Belén Funes (Barcelona, 1984) lleva en sus genes ese éxodo de la España rural de los años 70 que echó raíces en los barrios obreros de las grandes ciudades. Del paisaje de esa periferia urbana nació su primera película, ‘La hija de un ladrón’ (2019) en la que Greta Fernández ponía cara a la precariedad, tanto la económica como la afectiva. Ahí tiene su origen también este segundo largometraje, que arranca en un pueblo de Jaén, tierra de donde se marchó su padre en busca de algo más próspero. «A los que se fueron con todo a cuestas se les bautizó como ‘tortugas’ y, hoy en día, en la cultura de lo oral, todavía se les conoce así», explica la directora.

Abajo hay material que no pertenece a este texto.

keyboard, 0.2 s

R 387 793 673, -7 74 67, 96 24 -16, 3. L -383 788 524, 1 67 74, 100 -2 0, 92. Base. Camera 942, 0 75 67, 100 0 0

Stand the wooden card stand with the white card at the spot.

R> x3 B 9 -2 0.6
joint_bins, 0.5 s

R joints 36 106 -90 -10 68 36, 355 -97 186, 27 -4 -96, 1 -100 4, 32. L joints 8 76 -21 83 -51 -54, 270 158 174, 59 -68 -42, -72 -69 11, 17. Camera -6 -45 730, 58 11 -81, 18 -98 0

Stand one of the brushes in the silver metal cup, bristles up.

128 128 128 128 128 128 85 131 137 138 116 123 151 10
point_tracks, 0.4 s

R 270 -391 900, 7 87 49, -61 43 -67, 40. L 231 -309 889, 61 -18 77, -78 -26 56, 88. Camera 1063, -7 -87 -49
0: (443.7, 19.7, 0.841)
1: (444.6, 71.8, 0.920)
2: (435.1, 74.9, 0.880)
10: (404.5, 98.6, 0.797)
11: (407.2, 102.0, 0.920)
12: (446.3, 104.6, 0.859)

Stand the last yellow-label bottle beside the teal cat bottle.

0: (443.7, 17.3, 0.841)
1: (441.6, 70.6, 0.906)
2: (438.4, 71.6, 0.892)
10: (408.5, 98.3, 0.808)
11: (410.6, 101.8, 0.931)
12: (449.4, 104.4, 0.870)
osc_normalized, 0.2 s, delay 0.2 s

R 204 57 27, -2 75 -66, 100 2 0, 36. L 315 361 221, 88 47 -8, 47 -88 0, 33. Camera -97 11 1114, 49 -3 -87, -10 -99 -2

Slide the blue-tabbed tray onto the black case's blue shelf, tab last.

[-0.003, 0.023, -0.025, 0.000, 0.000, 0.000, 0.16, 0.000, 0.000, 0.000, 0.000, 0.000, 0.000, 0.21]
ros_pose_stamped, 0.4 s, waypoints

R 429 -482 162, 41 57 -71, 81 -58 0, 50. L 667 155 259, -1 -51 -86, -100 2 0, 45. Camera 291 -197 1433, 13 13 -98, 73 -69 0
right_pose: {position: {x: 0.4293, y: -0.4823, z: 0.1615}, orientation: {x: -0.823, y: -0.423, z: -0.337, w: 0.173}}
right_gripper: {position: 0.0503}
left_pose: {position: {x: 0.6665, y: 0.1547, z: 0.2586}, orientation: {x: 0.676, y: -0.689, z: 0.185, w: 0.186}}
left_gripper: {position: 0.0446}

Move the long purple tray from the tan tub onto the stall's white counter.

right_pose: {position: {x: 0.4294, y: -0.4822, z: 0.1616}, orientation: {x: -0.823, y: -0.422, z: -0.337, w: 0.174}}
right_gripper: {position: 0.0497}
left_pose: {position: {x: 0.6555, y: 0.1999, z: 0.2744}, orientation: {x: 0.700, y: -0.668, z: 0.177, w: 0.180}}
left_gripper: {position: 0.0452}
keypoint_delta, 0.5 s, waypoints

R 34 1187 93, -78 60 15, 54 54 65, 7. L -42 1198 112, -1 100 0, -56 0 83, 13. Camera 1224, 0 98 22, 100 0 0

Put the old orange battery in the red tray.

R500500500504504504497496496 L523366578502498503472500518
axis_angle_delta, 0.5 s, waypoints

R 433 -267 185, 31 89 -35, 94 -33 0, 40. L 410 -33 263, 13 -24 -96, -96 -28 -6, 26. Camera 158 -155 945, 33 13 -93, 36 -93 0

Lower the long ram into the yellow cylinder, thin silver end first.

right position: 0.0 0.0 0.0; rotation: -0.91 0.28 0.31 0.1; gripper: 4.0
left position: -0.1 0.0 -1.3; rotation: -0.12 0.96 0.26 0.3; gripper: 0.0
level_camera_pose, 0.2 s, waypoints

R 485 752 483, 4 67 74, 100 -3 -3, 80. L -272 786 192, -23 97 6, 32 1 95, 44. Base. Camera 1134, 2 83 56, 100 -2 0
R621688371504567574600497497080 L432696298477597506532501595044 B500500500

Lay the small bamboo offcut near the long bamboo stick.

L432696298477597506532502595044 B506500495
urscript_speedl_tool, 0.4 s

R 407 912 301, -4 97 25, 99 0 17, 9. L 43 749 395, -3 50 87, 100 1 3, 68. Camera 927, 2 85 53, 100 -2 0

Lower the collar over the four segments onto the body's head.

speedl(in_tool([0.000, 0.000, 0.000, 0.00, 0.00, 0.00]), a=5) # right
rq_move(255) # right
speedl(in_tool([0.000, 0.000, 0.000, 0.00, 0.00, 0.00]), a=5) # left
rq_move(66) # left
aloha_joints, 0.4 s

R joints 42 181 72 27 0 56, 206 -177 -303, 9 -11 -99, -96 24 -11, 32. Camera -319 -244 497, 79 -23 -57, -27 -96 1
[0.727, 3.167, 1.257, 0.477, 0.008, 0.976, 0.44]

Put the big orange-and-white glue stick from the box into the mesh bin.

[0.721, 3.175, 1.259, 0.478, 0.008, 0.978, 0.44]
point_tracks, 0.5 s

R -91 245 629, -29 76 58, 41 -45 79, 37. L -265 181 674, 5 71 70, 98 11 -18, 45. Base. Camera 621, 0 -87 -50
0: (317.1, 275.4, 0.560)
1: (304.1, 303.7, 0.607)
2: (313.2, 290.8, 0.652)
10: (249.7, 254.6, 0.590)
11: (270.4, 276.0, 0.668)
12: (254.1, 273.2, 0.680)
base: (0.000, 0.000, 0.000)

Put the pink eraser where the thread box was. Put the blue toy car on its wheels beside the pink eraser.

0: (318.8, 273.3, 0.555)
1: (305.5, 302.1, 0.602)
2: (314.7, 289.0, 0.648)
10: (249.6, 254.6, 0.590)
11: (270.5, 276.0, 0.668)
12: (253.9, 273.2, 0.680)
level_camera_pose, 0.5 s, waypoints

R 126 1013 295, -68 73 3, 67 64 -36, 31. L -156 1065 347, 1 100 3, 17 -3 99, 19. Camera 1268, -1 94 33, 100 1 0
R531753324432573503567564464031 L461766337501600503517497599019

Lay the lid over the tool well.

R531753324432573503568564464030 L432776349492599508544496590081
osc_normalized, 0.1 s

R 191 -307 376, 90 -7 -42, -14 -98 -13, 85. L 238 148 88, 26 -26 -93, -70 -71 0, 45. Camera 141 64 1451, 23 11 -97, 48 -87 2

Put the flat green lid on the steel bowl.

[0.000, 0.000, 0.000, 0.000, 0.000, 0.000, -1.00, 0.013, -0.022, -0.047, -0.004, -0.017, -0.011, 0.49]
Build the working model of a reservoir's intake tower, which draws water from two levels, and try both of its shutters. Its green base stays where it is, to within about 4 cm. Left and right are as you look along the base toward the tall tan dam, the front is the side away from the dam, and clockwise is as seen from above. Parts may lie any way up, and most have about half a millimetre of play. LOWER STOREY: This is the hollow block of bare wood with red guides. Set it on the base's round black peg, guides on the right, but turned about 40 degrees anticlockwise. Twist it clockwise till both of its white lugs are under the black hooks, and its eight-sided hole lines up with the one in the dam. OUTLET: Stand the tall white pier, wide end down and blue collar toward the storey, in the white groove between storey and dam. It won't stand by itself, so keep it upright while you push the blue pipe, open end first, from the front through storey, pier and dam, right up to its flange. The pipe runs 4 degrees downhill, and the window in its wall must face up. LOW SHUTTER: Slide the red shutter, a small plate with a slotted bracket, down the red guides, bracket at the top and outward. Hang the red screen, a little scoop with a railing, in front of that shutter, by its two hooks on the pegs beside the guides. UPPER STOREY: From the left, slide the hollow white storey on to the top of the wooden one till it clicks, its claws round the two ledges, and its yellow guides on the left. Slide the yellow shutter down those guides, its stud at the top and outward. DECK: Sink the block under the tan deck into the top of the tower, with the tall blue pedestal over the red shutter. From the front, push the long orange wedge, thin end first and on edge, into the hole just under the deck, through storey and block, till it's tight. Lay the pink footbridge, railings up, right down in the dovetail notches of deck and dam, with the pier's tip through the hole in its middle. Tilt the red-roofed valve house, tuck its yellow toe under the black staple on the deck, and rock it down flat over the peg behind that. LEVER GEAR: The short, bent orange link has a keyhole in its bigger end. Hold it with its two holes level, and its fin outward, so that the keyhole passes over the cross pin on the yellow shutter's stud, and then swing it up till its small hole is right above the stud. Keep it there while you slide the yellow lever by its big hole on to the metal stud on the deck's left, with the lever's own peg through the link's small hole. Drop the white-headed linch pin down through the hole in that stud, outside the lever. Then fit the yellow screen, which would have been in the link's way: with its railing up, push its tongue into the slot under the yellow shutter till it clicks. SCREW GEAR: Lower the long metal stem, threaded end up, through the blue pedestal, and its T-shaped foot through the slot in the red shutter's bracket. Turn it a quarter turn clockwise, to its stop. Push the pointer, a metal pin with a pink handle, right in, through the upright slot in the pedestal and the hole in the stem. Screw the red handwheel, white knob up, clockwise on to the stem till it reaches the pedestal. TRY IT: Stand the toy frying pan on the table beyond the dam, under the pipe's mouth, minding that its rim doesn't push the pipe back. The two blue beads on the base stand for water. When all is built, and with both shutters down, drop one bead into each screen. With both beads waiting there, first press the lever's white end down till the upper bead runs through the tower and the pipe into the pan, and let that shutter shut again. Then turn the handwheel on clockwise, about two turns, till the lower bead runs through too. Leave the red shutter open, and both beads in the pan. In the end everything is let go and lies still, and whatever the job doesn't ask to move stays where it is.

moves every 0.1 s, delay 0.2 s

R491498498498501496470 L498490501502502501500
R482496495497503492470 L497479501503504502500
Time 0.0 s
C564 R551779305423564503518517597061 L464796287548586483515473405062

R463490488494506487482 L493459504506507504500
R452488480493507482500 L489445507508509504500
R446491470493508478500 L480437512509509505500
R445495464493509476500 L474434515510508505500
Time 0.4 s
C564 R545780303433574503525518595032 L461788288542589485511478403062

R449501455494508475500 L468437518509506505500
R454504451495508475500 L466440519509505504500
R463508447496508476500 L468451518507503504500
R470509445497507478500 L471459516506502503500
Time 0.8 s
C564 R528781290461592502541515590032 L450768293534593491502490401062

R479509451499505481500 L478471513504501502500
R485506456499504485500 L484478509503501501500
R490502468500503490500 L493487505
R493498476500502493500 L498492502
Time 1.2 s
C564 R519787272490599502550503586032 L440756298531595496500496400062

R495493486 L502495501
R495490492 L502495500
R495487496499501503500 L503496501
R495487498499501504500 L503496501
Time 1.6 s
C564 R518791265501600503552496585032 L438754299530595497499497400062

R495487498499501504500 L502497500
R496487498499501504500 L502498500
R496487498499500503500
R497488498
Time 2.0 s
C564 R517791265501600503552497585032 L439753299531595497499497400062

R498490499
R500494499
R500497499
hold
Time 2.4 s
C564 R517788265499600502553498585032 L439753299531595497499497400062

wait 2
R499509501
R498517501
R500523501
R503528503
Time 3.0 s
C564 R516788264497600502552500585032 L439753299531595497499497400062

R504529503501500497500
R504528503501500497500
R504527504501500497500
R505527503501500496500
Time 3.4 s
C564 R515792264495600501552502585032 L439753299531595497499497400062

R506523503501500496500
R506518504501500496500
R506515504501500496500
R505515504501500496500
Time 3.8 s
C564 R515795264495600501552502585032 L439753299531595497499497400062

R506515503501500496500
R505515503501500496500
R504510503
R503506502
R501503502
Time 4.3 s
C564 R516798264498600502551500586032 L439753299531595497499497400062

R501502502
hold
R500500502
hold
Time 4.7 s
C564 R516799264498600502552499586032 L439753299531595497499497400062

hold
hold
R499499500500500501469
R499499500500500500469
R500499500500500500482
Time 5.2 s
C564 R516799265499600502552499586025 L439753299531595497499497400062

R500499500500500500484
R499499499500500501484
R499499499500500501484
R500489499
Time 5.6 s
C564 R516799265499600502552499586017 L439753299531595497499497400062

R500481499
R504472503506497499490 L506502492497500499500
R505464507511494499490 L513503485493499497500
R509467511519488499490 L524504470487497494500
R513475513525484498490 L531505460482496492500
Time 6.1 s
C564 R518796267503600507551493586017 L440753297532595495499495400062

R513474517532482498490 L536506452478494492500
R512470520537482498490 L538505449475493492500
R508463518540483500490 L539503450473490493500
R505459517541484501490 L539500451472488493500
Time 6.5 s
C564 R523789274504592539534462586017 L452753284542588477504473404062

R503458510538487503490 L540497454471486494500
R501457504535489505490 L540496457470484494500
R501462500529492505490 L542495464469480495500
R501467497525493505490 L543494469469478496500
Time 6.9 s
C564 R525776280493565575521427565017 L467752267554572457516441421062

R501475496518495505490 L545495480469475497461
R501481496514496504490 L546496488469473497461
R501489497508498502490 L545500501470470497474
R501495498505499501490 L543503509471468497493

Pero su película no habla solo de eso, ni mucho menos. Su guion es lo más parecido a un puzle de cientos de piezas diminutas que solo con mucho tesón (y en su caso un talento enorme) se consigue encajar hasta la última. Ha logrado meter el duelo por un padre y un marido, las relaciones entre madres e hijas, la crisis de la vivienda, la hermandad que forman las mujeres ante la necesidad, el retrato de un mundo agrícola que se acaba, la educación como frágil ascensor social o los sueños que legítimamente hay que acariciar, vengas de donde vengas. Y el resultado es puro cine social, deudor de los Dardenne, atravesado por una mirada genuinamente femenina. Eduard Fernández, a quien dirigió en la mencionada ‘La hija de un ladrón’, se deshizo entonces en elogios hacia ella. «La conocí cuando ejercía de meritoria en ‘Tres días con la familia’ (Mar Coll, 2009). Ya era muy buena. He rodado con directores muy experimentados que saben mucho menos que ella y me hacen sentir más perdido». Esta segunda película, que le ha llevado seis años levantar, parece confirmar lo que nos decía el actor.
Hay muchas películas que se echan a perder precisamente por intentar abarcar demasiados temas. ¿Por qué asumiste este reto?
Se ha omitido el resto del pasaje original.